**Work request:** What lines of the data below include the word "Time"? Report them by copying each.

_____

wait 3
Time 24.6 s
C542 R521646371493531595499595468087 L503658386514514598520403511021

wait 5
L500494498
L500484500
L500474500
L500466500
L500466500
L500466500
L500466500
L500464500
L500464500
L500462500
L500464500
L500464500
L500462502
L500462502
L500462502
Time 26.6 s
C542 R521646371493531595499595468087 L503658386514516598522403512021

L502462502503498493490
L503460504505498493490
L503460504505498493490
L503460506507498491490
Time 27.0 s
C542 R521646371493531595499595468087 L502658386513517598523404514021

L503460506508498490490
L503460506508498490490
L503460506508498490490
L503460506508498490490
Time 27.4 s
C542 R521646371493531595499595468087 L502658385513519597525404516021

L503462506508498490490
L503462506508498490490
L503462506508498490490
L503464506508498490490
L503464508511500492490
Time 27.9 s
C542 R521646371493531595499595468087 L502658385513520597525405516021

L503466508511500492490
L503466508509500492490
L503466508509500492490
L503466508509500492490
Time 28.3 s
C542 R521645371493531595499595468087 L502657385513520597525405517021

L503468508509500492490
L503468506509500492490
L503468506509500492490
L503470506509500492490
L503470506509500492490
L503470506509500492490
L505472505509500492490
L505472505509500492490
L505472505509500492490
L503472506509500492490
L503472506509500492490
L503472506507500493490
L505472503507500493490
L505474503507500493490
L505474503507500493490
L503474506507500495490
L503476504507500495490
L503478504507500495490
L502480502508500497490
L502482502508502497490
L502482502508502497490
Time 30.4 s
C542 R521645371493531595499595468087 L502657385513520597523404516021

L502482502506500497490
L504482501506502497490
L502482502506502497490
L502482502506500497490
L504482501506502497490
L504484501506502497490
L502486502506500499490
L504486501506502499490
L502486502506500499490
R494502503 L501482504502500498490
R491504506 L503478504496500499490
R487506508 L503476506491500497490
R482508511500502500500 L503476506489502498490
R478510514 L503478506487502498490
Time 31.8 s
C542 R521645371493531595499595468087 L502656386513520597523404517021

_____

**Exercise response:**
Time 24.6 s
Time 26.6 s
Time 27.0 s
Time 27.4 s
Time 27.9 s
Time 28.3 s
Time 30.4 s
Time 31.8 s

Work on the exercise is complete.